Conclusion: In terms of my ranking, or desire to hang onto books, I find paid ebooks more desirable. Whether that’s because of bias–that I don’t want to believe I’ve been duped, and am therefore predisposed to be more generous after I’ve purchased a book–or whether it’s due to quality of the product, I can’t rightly say. My hunch is it’s both.
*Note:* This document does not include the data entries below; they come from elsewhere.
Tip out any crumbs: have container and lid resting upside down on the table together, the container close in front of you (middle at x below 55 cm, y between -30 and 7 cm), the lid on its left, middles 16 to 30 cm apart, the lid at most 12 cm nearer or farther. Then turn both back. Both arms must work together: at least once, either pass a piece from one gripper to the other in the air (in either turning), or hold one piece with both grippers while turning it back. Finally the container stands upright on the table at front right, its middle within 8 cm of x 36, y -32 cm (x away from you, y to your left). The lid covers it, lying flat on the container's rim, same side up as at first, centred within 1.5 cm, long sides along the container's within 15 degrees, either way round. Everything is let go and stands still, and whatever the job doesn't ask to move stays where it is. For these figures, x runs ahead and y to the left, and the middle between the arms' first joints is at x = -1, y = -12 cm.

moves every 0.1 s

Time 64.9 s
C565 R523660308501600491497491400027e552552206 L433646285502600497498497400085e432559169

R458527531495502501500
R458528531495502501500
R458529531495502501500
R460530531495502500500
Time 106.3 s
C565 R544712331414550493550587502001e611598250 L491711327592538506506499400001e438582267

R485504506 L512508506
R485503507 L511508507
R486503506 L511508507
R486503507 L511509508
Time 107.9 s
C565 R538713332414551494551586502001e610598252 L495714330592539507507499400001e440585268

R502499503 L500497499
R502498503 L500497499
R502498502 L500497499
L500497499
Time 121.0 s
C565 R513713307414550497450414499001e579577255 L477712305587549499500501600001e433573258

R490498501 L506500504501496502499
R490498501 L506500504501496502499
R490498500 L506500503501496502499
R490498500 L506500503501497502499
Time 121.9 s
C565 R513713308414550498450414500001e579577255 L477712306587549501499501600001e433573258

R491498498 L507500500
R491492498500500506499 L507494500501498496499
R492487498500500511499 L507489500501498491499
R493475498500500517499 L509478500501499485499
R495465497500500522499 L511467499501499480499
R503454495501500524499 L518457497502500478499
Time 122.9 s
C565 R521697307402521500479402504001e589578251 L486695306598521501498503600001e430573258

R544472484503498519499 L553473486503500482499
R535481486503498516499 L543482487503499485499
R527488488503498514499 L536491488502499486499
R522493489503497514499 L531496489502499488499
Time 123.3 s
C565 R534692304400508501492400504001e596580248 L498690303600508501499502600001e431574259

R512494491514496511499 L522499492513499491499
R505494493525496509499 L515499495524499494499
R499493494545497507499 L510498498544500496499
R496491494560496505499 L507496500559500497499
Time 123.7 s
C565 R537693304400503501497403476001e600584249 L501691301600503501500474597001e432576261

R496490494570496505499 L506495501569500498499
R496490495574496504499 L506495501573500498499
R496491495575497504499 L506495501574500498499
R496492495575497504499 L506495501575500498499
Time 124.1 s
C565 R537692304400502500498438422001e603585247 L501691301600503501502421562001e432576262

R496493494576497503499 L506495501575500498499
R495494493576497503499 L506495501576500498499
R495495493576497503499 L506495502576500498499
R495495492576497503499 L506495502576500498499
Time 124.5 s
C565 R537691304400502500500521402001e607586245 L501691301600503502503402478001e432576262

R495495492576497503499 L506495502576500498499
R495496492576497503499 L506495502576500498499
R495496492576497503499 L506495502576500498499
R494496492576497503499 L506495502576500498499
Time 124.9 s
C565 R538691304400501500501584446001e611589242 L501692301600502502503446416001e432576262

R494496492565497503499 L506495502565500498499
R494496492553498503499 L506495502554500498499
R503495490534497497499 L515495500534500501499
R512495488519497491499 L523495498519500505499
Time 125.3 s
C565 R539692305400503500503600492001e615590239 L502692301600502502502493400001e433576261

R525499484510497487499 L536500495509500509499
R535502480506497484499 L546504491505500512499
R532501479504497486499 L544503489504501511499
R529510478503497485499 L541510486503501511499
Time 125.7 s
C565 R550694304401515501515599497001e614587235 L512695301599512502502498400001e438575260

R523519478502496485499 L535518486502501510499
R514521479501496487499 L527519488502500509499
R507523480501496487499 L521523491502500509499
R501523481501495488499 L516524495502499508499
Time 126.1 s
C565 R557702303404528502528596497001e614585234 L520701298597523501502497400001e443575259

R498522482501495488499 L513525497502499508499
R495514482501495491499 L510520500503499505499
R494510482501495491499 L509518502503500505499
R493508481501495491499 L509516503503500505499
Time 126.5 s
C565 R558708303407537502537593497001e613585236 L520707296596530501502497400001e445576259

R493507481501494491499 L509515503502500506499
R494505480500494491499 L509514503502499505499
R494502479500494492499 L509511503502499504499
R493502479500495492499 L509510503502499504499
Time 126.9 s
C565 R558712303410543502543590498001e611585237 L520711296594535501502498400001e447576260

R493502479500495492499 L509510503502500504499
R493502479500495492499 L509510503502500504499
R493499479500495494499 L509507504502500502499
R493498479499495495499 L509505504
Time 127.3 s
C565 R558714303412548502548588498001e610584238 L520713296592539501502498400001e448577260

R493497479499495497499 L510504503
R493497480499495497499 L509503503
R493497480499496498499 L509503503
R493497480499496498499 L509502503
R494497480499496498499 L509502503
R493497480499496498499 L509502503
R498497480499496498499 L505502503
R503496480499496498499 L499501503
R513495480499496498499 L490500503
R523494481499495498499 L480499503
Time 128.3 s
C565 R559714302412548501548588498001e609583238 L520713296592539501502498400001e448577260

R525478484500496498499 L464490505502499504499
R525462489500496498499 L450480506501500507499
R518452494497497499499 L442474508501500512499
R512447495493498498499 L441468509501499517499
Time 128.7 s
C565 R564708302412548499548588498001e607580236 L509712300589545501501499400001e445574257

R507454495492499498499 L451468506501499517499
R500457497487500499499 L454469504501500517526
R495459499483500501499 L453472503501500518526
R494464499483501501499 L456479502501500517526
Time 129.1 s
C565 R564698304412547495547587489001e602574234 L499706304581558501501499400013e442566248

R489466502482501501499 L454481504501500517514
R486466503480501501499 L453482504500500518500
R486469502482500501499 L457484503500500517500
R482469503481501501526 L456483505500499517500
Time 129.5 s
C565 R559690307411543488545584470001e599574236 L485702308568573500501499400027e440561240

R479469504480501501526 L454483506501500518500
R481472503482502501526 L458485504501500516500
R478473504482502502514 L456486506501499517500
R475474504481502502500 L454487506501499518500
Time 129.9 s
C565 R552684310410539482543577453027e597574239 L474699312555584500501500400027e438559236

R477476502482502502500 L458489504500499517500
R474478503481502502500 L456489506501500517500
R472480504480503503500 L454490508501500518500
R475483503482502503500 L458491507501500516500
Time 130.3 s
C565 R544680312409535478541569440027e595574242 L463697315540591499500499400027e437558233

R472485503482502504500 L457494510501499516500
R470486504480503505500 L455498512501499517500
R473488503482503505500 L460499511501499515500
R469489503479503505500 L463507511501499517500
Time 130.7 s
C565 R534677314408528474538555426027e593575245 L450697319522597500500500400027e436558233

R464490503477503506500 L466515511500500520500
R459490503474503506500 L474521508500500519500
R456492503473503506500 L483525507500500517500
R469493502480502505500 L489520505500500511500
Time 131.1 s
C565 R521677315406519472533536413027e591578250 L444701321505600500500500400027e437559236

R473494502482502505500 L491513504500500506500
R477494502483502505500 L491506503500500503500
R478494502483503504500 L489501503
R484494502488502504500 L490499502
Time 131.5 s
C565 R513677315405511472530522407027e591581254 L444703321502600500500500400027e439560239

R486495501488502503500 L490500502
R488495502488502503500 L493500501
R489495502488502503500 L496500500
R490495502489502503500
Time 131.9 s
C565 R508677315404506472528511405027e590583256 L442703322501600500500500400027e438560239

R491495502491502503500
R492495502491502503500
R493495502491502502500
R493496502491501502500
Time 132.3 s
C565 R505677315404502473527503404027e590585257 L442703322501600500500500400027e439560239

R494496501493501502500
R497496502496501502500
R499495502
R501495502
I’ve noticed that my e-book consumption has two distinctive patterns:

1. Immediate purchase and rapid consumption, provided the price is reasonable. (Less than a typical hardcover.) I go this route when

  • it’s a resource I require for an interview, blog post, or the solution to an immediate problem. In other words, it’s time-sensitive or eminently useful;
  • I’m rabidly fond of that author’s work, and they’ve never let me down, even if they’ve switched to self-publishing;
  • I’m rabidly fond of that author as a person and want to support their career.

2. Everything  else

What’s changed about my reading mindset?

1. When I read the words “bestseller” in a blurb, I look for the fine print before I get too excited.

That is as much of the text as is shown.